Despite most ED physicians believing that inhaled magnesium sulfate is beneficial in the patient with an acute asthma exacerbation,24 convincing evidence of this belief is lacking.
In what appears to be an attempt to provide the best evidence-based information on the use of inhaled magnesium sulfate in an asthma exacerbation, the authors were unable to arrive at a strong conclusion. The heterogeneity of studies and of the severity of the asthma exacerbations as complications of of this disease makelarge studies entity very difficult. What most studies have demonstrated is a lack of adverse side effects from the use of inhaled magnesium sulfate—when used in addition to adequate beta-agonists—for cases of moderate to severe asthma exacerbation.
Inhaled magnesium sulfate does not appear to have a great clinical benefit for moderate to severe asthma exacerbations, and it is certainly not ready to be listed as a first-line treatment. However, the possible benefit, with the very low side effect profile, makes the use of inhaled magnesium sulfate another tool that may be used in a concentrated attempt to prevent the need for endotracheal intubation in a patient with a severe asthma exacerbation. Currently, the literature is insufficient to suggest that inhaled magnesium sulfate is more effective or should be used in place of intravenous magnesium sulfate.
(Editor's note: currently, magnesium aerosol is not FDA approved for this indication.)
A moderate to severe asthma exacerbation can be frightening to the patient, the patient's family, and to the health care providers caring for the patient. The care can be very labor and time intensive. With the increasing number of patients reported to have asthma, the number of exacerbations also can be expected to increase.

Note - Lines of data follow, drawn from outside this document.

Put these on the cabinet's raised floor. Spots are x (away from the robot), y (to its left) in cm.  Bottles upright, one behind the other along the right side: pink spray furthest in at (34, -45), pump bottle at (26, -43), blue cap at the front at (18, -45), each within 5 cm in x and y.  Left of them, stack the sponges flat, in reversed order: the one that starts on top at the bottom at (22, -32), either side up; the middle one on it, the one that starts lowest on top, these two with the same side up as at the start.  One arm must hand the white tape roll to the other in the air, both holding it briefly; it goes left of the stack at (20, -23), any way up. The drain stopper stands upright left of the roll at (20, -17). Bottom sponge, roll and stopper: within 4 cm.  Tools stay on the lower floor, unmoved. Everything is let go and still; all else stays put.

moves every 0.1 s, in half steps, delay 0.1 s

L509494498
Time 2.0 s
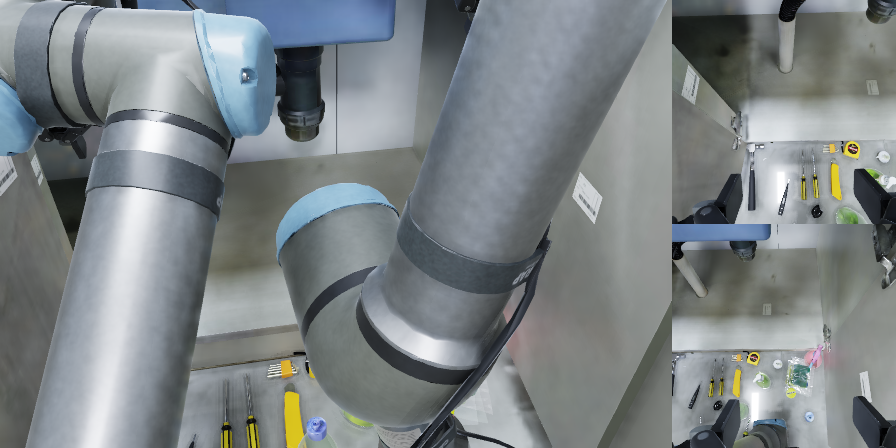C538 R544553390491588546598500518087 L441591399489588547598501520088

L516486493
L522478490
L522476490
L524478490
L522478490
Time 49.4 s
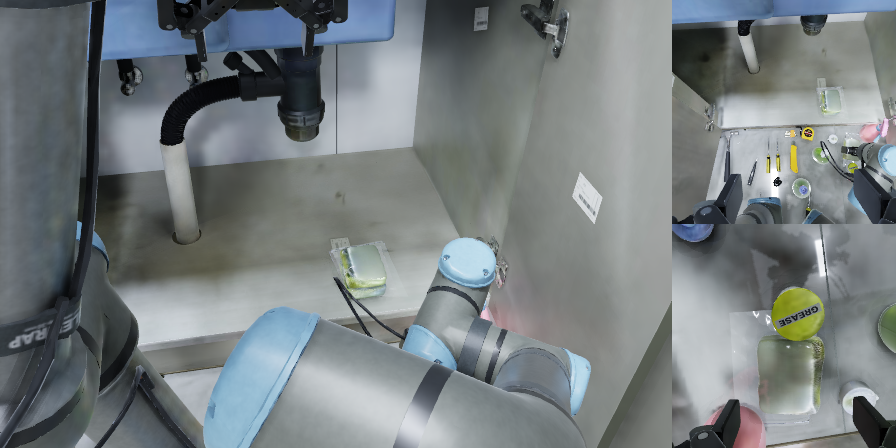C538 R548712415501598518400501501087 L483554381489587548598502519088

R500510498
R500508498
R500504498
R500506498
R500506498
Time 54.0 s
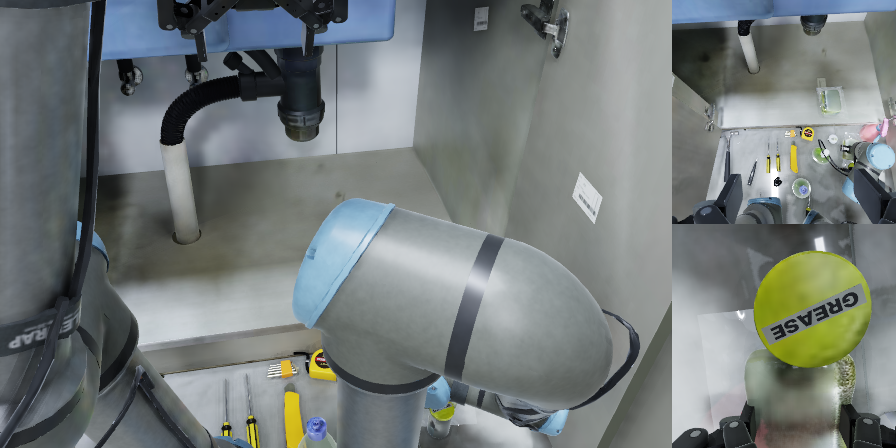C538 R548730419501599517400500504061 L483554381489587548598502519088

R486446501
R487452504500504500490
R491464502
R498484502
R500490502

The first-line treatment for the asthma exacerbation remains aerosolized short-acting beta2-agonists. Adequate doses of the beta2-agonists often are enough to correct the exacerbation. For those with more than a mild exacerbation, corticosteroids also should be given. Although the effects of the corticosteroids will not be appreciated for some hours after they are given, they clearly help the patient to recover and to help prevent another exacerbation in the near future. When the beta2-agonists fail to improve the patient's condition satisfactorily, other adjunctive therapies may be used in an attempt to prevent the need for endotracheal intubation.
The use of nebulized anticholinergics and the use of a helium/oxygen combination as a driver for the nebulized beta2-agonists appear to be somewhat effective, and may be very helpful for the moderate to severe asthma exacerbation. Nebulized magnesium sulfate, furosemide, ketamine infusion, and bi-level positive airway pressure do not seem to be as effective, if effective at all. Given the low incidence of side effects found with these treatments, they still may warrant consideration in the patient with a severe asthma exacerbation in an attempt to prevent the need for endotracheal intubation. There is no difference in the efficacy of corticosteroids if they are given either intravenously or orally, and there is no superiority of levalbuterol over racemic albuterol. Similarly, nebulizers and aerochambers for inhaled corticosteroids appear equally efficacious. The use of long-acting beta2-agonists should not be used as monotherapy, if at all.
More well-designed, large studies still are needed to develop an effective protocol in the treatment of the moderate to severe asthma exacerbation. Until then, the practicing physician will have to continue to give care as is deemed appropriate for the individual patient, with careful weighing of the risks and benefits of each treatment.